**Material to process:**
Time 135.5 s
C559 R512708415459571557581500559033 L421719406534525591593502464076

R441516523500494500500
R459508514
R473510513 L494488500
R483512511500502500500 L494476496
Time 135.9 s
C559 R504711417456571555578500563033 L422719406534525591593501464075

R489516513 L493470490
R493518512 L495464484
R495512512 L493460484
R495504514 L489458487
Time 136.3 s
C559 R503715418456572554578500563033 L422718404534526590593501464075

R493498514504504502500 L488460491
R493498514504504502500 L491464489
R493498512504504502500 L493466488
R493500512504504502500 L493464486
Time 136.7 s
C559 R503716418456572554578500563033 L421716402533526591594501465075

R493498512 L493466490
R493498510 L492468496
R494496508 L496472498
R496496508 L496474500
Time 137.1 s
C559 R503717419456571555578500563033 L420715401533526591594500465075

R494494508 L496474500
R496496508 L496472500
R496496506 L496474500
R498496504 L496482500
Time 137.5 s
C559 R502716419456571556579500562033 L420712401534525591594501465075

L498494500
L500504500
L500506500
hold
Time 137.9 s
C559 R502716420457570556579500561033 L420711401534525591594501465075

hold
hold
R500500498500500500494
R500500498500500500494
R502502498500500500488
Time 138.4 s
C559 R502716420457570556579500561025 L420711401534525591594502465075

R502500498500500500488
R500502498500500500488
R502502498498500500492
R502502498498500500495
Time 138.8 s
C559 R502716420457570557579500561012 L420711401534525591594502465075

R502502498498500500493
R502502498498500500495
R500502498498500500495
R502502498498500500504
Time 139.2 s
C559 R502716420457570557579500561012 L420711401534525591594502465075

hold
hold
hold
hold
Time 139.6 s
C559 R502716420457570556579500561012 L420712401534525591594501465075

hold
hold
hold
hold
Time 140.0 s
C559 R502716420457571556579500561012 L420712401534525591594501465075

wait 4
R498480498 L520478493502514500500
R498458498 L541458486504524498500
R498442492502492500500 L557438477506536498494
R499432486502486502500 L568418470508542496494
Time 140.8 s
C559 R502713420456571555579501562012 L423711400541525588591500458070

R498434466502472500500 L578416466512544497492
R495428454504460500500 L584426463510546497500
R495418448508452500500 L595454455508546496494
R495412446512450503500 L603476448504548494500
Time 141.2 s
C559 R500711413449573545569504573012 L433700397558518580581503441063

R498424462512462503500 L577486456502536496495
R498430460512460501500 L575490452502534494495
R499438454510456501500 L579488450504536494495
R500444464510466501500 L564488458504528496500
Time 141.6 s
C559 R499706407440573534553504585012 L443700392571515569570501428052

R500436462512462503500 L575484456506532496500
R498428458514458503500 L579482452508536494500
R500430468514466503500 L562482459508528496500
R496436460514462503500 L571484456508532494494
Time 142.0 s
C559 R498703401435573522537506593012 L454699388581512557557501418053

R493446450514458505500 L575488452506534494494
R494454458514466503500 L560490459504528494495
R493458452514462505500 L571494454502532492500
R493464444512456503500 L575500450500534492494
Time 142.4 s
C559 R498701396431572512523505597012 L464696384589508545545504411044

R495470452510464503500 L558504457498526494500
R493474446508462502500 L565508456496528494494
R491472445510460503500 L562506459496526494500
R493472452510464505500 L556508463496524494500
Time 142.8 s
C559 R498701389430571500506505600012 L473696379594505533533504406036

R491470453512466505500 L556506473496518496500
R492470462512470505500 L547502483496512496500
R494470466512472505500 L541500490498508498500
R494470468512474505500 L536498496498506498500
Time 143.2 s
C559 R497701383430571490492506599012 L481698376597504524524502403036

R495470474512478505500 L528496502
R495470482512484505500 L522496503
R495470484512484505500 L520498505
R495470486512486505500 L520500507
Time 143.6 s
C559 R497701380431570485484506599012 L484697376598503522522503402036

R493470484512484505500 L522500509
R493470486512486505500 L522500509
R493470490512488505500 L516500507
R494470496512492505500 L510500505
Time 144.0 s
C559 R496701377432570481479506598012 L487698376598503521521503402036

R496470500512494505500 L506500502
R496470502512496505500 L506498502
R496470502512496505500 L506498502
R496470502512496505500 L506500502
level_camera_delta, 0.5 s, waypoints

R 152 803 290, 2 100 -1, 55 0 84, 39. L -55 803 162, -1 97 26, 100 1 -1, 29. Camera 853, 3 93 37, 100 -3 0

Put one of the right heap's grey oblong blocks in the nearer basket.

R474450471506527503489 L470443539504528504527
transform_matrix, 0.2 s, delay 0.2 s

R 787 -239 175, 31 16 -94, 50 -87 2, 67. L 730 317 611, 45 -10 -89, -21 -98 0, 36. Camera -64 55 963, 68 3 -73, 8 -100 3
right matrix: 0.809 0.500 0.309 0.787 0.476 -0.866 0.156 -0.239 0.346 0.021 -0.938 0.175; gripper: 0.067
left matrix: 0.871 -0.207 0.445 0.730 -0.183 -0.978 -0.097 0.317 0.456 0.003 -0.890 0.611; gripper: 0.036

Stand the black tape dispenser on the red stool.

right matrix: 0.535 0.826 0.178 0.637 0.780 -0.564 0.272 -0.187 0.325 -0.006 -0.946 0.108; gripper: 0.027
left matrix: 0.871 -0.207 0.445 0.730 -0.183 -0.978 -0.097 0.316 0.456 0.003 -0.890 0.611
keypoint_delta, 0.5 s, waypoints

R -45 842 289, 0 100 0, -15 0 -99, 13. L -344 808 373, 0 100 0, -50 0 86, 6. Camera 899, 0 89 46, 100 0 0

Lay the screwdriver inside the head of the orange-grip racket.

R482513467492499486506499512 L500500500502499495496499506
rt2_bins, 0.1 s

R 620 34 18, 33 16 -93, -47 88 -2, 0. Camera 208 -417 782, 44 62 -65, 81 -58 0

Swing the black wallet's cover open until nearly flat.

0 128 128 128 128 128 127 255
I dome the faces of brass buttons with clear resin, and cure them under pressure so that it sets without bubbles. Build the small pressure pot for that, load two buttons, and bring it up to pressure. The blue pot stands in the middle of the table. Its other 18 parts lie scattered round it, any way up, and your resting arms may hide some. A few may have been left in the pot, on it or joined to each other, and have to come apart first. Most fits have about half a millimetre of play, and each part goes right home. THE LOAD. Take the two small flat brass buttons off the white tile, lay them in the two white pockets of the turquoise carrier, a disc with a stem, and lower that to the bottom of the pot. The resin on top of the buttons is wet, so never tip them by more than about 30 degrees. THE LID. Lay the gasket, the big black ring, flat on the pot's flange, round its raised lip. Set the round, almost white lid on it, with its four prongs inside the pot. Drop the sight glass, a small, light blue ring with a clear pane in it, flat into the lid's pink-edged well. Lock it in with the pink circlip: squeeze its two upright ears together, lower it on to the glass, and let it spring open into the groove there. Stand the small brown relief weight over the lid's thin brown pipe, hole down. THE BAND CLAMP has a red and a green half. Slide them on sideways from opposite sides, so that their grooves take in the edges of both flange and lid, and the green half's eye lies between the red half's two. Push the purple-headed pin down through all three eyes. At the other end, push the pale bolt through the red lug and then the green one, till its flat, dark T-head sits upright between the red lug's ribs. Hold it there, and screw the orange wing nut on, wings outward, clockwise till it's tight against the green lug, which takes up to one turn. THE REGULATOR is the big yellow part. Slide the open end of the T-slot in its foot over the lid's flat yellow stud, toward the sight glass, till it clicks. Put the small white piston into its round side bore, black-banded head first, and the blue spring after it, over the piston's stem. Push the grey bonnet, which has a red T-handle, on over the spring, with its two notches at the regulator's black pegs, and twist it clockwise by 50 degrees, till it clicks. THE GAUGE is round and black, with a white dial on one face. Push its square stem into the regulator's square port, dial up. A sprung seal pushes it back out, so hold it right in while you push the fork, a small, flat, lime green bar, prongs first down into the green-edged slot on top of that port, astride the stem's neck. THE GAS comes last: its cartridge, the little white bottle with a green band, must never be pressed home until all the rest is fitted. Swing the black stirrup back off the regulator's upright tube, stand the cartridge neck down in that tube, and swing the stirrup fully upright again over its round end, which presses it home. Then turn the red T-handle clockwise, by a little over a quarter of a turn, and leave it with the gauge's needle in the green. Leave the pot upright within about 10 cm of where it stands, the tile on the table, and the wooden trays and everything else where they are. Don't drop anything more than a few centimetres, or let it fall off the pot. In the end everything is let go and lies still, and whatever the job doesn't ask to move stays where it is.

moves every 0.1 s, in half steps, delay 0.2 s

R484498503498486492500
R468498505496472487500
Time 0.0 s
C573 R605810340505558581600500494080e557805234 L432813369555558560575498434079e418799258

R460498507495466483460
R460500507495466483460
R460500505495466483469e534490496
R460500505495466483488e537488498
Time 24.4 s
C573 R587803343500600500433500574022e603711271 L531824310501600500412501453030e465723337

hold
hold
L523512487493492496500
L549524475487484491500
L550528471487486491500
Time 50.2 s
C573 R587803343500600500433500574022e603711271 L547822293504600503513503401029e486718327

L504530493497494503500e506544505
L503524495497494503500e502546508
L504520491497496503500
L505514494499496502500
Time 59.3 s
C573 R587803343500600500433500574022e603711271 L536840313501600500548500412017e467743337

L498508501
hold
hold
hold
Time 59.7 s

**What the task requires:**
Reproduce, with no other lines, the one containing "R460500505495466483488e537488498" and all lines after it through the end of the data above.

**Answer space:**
R460500505495466483488e537488498
Time 24.4 s
C573 R587803343500600500433500574022e603711271 L531824310501600500412501453030e465723337

hold
hold
L523512487493492496500
L549524475487484491500
L550528471487486491500
Time 50.2 s
C573 R587803343500600500433500574022e603711271 L547822293504600503513503401029e486718327

L504530493497494503500e506544505
L503524495497494503500e502546508
L504520491497496503500
L505514494499496502500
Time 59.3 s
C573 R587803343500600500433500574022e603711271 L536840313501600500548500412017e467743337

L498508501
hold
hold
hold
Time 59.7 s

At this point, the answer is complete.